Didier Decoin savait que derrière chaque existence se cachait un roman. Fils d’un grand réalisateur, le sien fut une vie de mots pour s’émanciper des images qui avaient bercé son enfance. Prix Goncourt, scénariste, journaliste, président de l’Académie Goncourt, il s’est éteint le 5 août 2026, à l’âge de 81 ans.

Né le 13 mars 1945 à Boulogne-Billancourt, Didier Decoin grandit auprès de son père, Henri Decoin, figure majeure du cinéma français d’après-guerre. Longtemps, cette filiation fut pour lui une fierté autant qu’une ombre. Il lui consacrerait, bien des années plus tard, Henri ou Henry. Le roman de mon père. Mais entre-temps, il s’était fait un prénom.

Il avait commencé tôt. À 21 ans à peine, tandis qu’il faisait ses premières armes dans le journalisme, paraissait Le Procès à l’amour. À France-Soir, au Figaro, aux Nouvelles littéraires, à Europe 1 puis à VSD, il apprit à saisir les vies dans ce qu’elles avaient de plus immédiat, de plus fragile, parfois de plus tragique.

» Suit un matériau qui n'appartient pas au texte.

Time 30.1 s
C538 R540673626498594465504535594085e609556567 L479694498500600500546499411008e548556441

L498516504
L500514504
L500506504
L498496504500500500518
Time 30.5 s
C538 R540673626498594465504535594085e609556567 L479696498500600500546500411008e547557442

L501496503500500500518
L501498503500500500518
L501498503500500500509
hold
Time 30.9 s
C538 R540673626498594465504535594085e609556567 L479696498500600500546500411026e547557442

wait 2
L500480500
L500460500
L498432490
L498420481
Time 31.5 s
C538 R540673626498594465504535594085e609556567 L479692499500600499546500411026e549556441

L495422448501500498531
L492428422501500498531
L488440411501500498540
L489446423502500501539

Les faits divers ne cesseraient dès lors de le poursuivre. Ou plutôt leurs personnages. Car ce n’était pas le crime qui fascinait Didier Decoin, mais les êtres qu’il révélait : victimes et coupables, innocents et damnés, vies ordinaires soudain précipitées dans l’extraordinaire. Chez chacun, jusque dans les destinées les plus sombres, il cherchait encore une part d’humanité, une lumière.

En 1971, Abraham de Brooklyn obtint le prix des Libraires. Six ans plus tard, John l’Enfer, vertigineuse traversée de New York dans les pas d’un Cheyenne laveur de carreaux, lui valut le prix Goncourt. Didier Decoin avait 32 ans. Il parlerait de ce jour comme d’une seconde naissance : enfin, on ne l’interrogeait plus sur son père. Le fils du cinéaste était devenu l’écrivain, concrétisant ainsi son rêve d’enfant.

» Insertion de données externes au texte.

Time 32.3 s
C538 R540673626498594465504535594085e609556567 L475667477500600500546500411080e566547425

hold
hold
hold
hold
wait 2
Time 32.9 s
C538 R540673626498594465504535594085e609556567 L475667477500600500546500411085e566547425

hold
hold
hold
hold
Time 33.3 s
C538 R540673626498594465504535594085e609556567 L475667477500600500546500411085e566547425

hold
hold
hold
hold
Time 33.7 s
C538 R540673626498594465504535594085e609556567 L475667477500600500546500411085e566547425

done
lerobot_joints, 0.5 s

Pendant près de soixante ans, il ne cessa plus d’écrire. Il embarqua ses lecteurs sur le Titanic, les conduisit dans le Japon médiéval du Bureau des jardins et des étangs, puis jusqu’à Bizerte et dans les faubourgs charbonneux du Londres d’après-guerre avec La pendue de Londres. Et quelques mois avant sa mort encore, avec Maypops, il redonnait un visage et une voix à George Stinney, adolescent noir de quatorze ans exécuté en 1944 dans l’Amérique ségrégationniste après une condamnation sans preuves. Jusqu’à son dernier livre, Didier Decoin, croyant, resta ainsi fidèle à ceux que l’Histoire avait maltraités ou oubliés.

Il n’avait pourtant jamais vraiment quitté le cinéma. Scénariste et dialoguiste, il travailla avec Marcel Carné, Henri Verneuil et Josée Dayan, adapta Le Comte de Monte-Cristo et Les Misérables, et contribua à faire de la grande littérature de grands rendez-vous populaires. Il disait ne pouvoir écrire une scène sans d’abord la voir. Les mots, chez lui, avaient conservé la puissance des images.

Élu à l’Académie Goncourt en 1995 au couvert de Jean Cayrol, il en fut longtemps secrétaire général avant de devenir président de 2020 à 2024, il défendit une littérature qui ne s’enferme jamais. Il officia chez Drouant jusqu’à la fin, se réunissant une dernière fois en juin à la table des 12, avec ses compères.

Sa vie fut cette une histoire de compagnonnages avec Edmonde Charles-Roux, Philippe Claudel  à qui il passa le flambeau du Goncourt, Manuel Carcassonne, son dernier éditeur et tant d’autres.

Une vie donnée à la littérature, aux belles lettres, au soutien des jeunes romanciers, au Goncourt. Sous sa présidence fut notamment créé le Goncourt des détenus : parce qu’à ses yeux les livres devaient aller partout, et surtout là où les horizons sont les plus étroits.

Lui avait choisi le plus vaste de tous.

À La Hague, face au raz Blanchard, dans cette maison de pêcheur acquise grâce à son prix Goncourt, Didier Decoin avait trouvé son paysage, son refuge, son port. Il avait écrit qu’il ne l’habitait pas : c’était elle qui l’habitait.

Il reposera face à cette mer qu’il aimait tant.

Le Président de la République et son épouse saluent la mémoire d’un grand conteur français, qui fit de la littérature un art de regarder les êtres et le monde. Ils adressent à Chantal son épouse, à ses enfants, à ses proches, aux membres de l’Académie Goncourt et à tous ses lecteurs leurs condoléances attristées.